Initially, management at GE Cap had planned to borrow $6 billion from lenders — a sizeable amount by any standard. As it turns out, the captive finance unit received at least $15 billion in bids for its paper, according to Reuters.
The GE Cap offering consisted of three tranches. The company offered $4 billion of three-year, floating-rate notes yielding 0.125 percentage points over the Libor three-month mark. GE Cap also issued $2 billion in five-year notes yielding 5.395 percent, as well as $5 billion in 30-year bonds yielding 6.844 percent.
It’s easy to understand market interest in the offering. GE Capital is a sterling credit, and lenders have been burned of late by big name companies going bust (Global Crossing, Kmart, and Enron, to name three). GE Cap’s debt is rated AAA by Moody’s and Standard & Poor’s. Company management told Reuters it would use the funds for general corporate purposes, including replacing existing debt “in support of asset growth.”
J.P. Morgan, Lehman Brothers Inc. and Salomon Smith Barney were the lead bankers on the mega-underwriting.

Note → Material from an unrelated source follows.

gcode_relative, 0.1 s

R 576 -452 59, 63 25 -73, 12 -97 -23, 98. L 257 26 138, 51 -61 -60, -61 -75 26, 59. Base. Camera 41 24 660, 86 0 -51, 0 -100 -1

But GE Cap isn’t the only company supersizing a bond offering of late. Management at Ford Motor Credit increased its recent global bond offering, adding $2 billion to the company’s existing global notes facility. The captive finance unit added $1 billion to its 6.5 percent notes, which are due in 2007. Ford Motor Credit also added $1 billion to the company’s 7.25 percent notes. In case you’re planning ahead, those notes are due on Oct. 25, 2011.
In addition, CRH America Inc. upped its global deft offering. CRH America, a unit of Dublin, Ireland-based construction materials supplier CRH Plc, issued $1 billion in 10-year global notes. The $1 billion was a third more than CRH management had expected to raise. The paper was priced to yield 6.964 percent, or 170 basis points over comparable Treasurys.
And finally, Constellation Energy Group borrowed $1.8 billion in a three-part debt offering last week. Keeping with our theme: the company had originally planned to raise $1.5 billion. Constellation issued $600 million in five-year notes, $600 million in 10-year notes, and $600 million in 30-year bonds. The three tranches were all rated Baa1 by Moody’s and BBB-plus by S&P.